The Essential Bach
Ce coffret est passionnant. Son titre racoleur pourrait faire craindre une compilation quelconque alors qu’il s’agit du regroupement de cinq DVD de tout premier plan. Huit heures ne peuvent bien entendu contenir tout le « Bach essentiel » (manquent par exemple des Concertos pour clavier, des Passions, les Variations Goldberg…) mais nous avons ici une très bonne sélection, incluant bien entendu des œuvres complètes.
Le premier DVD contient les six Concertos brandebourgeois par le désormais célèbre Orchestre baroque de Fribourg. La disposition de l’orchestre d’une vingtaine de musiciens, qui varie selon le concerto, est toujours originale : les altistes et violonistes debout à l’arrière, les solistes (dont flûtes en bois, cors naturels, hautbois anciens…) à l’avant, le clavecin au centre. Les instrumentistes, qui jouent souvent en soliste, dialoguent, « concertent » entre eux, ce que la réalisation montre parfaitement. Le premier violon, Gottfried von der Goltz, dirige l’ensemble de sa place, de façon imperceptible, avec des petits signes et œillades discrets, mais efficaces, ce qui signifie que le travail de répétition a dû être considérable. Ces concertos « fribourgeois » seraient déjà remarquables en disque. En DVD, ils sont exceptionnels.
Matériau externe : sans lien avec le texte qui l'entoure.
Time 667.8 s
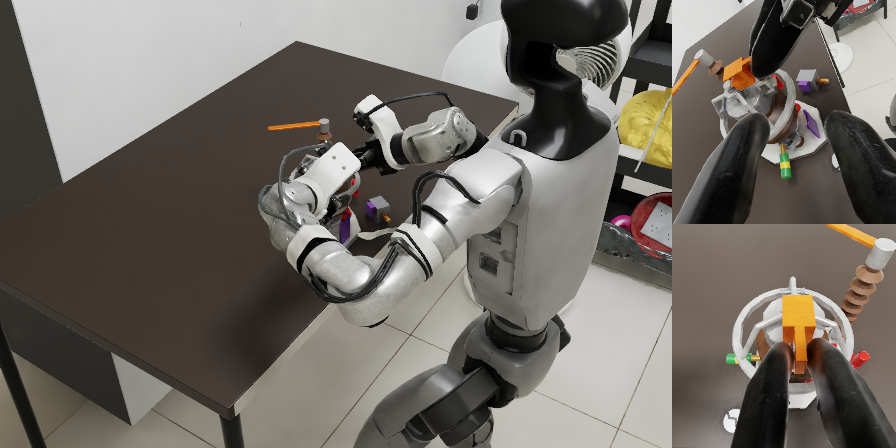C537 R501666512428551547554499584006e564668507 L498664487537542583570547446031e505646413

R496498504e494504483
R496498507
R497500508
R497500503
Le second DVD comporte la grande Messe en si mineur avec l’Orchestre du Gewandhaus de Leipzig, en format très réduit, enregistrée dans l’église Saint-Thomas de Leipzig dont Bach fut le « Kantor » durant vingt-sept ans. Le chef, Georg Christoph Biller, est l’actuel Kantor de Saint-Thomas. Il dirige l’œuvre dans les conditions de sa création, les chœurs étant constitués d’enfants et d’adolescents, sans femmes. L’image permet de voir l’église pleine à craquer, notamment dans la nef, autour de la tombe de Bach. Le son est superbe, très fin et subtil, l’interprétation est à la fois brillante et recueillie. Ce DVD nous offre l’un des premiers orchestres du monde, dans une des meilleures acoustiques qui soit, interpréter un sommet de la musique occidentale. Voir cette exécution dans ces conditions produit un plaisir rare.
Le troisième DVD présente le premier livre du Clavier bien tempéré dans une approche très originale. Les 24 préludes et fugues sont d’abord partagés entre deux grands pianistes, Andrei Gavrilov et Joanna McGregor. Ensuite, partant du principe que ces morceaux ne sont pas conçus pour être écoutés à la suite, les artistes varient à chaque morceau l’ensemble des conditions d’écoute. Ainsi ils changent de pièce d’enregistrement, de tenue, de coiffure et de bijoux. Le son même varie d’un morceau à l’autre, évitant bien sûr toute monotonie. Gavrilov parcourt douze pièces aseptisées différentes d’un édifice moderne, alors que McGregor nous fait visiter les pièces et les caves du fameux Palau Güell de Barcelone, dessiné par Gaudi. Tout cela serait naturellement accessoire si l’interprétation n’était hautement recommandable.
Le DVD suivant propose quelques pièces célèbres pour orgue (Choral du veilleur, Toccata en ré…), par le grand claveciniste et organiste Ton Koopman. On réalise à nouveau tout ce que permet l’image et que ne permettait pas le simple disque. Nous voyons les claviers, magnifiques, et les belles orgues au sein de la cathédrale Sainte-Marie de Fribourg. On découvre surtout le jeu de l’interprète, ce que l’on ne voit jamais ; la lisibilité des œuvres en est transformée. Les voix se détachent et se suivent parfaitement. On est émerveillé et impressionné par ce que l’on voit (notamment le jeu sur les pédaliers, les claviers sculptés) et ce que l’on entend.
La fin du coffret peut être considérée comme des « bonus », bons compléments mais d’un intérêt moindre. Nous avons notamment une heure de transcriptions pour ensemble de cuivres d’œuvres célèbres ou plus rares. Très bien enregistré (c’est à nouveau l’église Saint-Thomas) et distrayant. Les célèbres Toccata et surtout Fugue en ré mineur sont un final brillant de ce coffret.